Tracy Ross speaks with Conor Grennan, president and founder of Next Generation Nepal and author of Little Princes, the subject of WKCTC's One Book Read.
Grennan worked at the EastWest Institute, a non-governmental organization focused on conflict resolution around political, economic, and security issues across the globe, for eight years before leaving to travel the world in 2004. While traveling, he volunteered at an orphanage in Nepal for three months. He completed his volunteer term and continued on his trip but returned to Nepal to volunteer again in 2006. During his second visit, he discovered that the children in the orphanage were not orphans. Rather, they were trafficked.
Grennan says Nepal’s child trafficking crisis stems from the country’s civil war which lasted from 1996 to 2006 and claimed more than 12,000 lives. In an effort to save their children, parents would send them with people who claimed they could take them to the capital where they would be safe from conflict and receive an education. In reality, Grennan says the children were trafficked into slavery, adoption, or housed in orphanages where their traffickers exploited them to solicit donations and foreign volunteers.
While in Nepal in 2006, Grennan also discovered a group of children living on their own in the streets. He was taking care of them until conditions in Nepal became too dangerous for Grennan to stay and he had to leave before he could settle the children someplace safe. Before anyone else could rescue them, the children were kidnapped by a trafficker.
“Understanding that nobody else was going to go look for them, and believe me, I tried to find other people to go try to find these kids but nobody could really do it, so that was the impetus to go back and search for them and start [Next Generation Nepal],” Grennan said. Next Generation Nepal cares for and helps return trafficked children to their families.
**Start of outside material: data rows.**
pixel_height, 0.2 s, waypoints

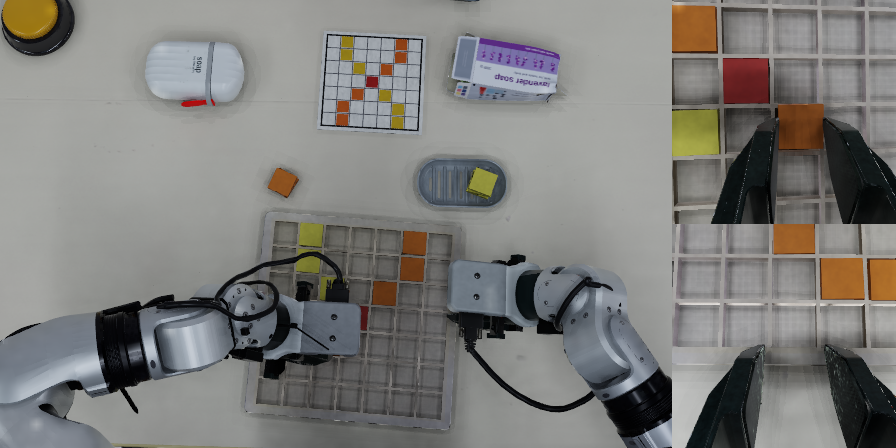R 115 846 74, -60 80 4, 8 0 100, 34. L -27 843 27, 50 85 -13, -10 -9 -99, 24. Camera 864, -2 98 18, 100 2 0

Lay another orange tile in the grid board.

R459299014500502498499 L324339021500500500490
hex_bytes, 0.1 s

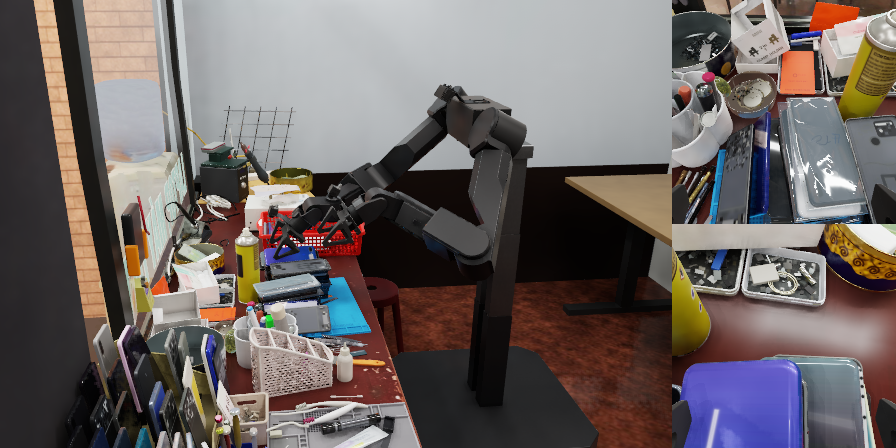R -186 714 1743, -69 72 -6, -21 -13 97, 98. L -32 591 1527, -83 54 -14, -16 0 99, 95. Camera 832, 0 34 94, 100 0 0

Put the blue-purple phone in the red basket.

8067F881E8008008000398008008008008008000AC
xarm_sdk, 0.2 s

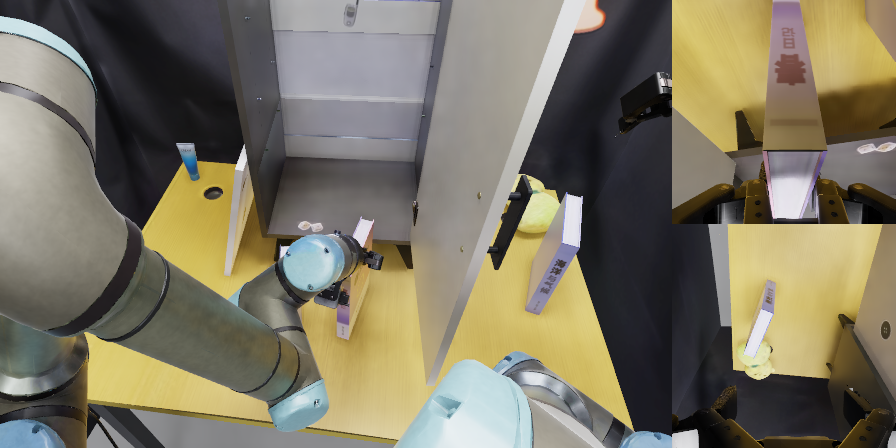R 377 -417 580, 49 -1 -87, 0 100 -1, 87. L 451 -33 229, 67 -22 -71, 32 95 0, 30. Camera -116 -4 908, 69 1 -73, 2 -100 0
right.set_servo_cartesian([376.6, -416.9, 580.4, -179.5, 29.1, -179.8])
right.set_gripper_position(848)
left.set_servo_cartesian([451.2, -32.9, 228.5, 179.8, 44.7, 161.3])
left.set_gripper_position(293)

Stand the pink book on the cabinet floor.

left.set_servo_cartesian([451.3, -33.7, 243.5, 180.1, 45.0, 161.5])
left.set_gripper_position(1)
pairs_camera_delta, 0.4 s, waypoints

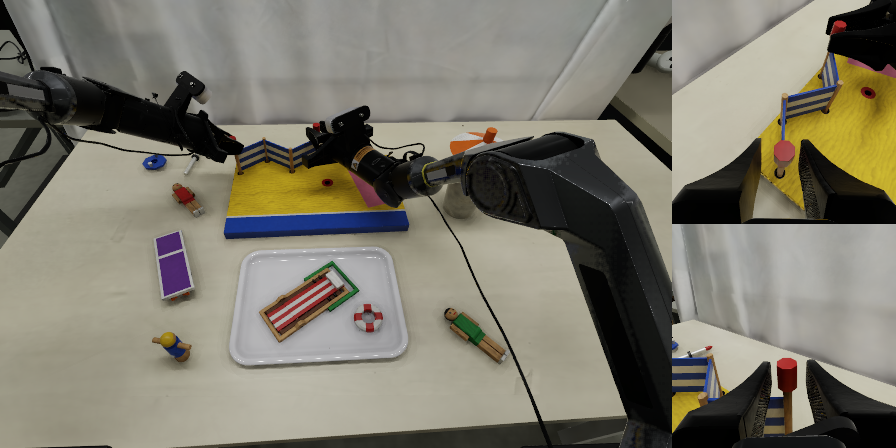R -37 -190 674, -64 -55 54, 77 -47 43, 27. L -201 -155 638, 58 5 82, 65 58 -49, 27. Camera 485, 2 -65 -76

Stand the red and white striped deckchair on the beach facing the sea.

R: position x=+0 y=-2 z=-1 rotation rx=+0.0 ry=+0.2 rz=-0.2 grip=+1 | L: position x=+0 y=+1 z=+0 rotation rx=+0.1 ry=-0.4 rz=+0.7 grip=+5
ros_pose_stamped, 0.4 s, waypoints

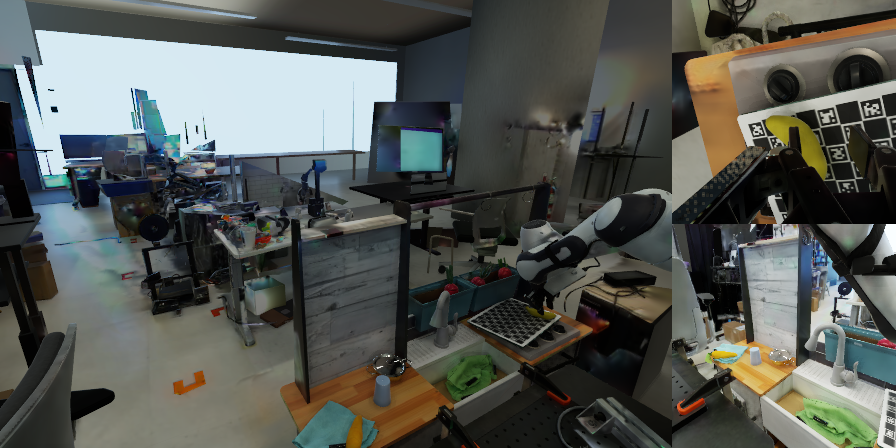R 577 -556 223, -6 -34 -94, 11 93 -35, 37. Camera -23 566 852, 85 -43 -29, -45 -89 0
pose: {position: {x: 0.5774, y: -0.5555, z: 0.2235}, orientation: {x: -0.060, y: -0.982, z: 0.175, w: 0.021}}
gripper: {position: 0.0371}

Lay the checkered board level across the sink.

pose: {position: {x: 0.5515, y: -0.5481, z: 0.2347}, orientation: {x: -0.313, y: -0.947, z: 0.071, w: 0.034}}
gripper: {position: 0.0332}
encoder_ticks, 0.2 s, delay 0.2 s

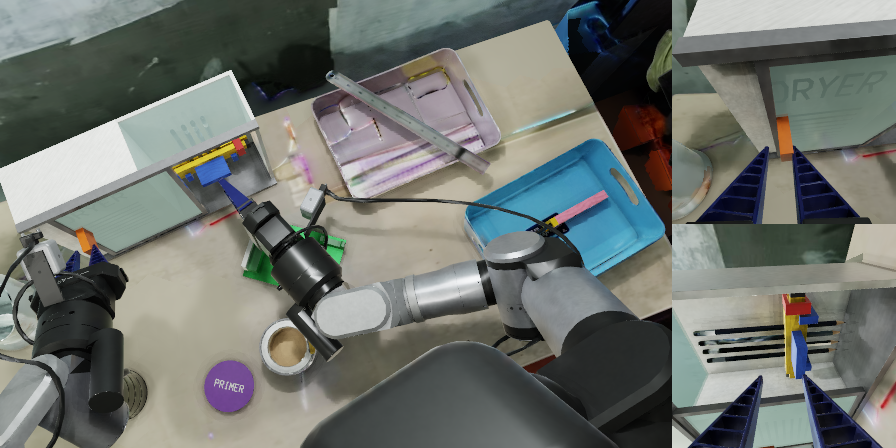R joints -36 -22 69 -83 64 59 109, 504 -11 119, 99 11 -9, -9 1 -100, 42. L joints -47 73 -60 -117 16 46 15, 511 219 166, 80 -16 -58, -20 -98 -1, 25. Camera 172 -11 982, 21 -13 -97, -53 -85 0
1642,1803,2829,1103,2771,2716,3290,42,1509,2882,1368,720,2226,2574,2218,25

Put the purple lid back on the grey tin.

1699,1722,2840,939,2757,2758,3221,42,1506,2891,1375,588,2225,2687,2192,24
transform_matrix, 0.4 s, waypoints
Little Princes is Grennan’s book about his experience in Nepal. “We’ve been incredibly blessed with how this book has turned out and how it’s done and the reach that it’s had. So, one of the things that I’ve really gotten to do is go around to a lot of colleges that have made this a common read for the entire freshman class or towns that have made it their one town read and it’s incredible. Especially sort of doing it intergenerationally… because I think everybody’s anxious to learn about what's going on around the world. And so this is an opportunity to do it.”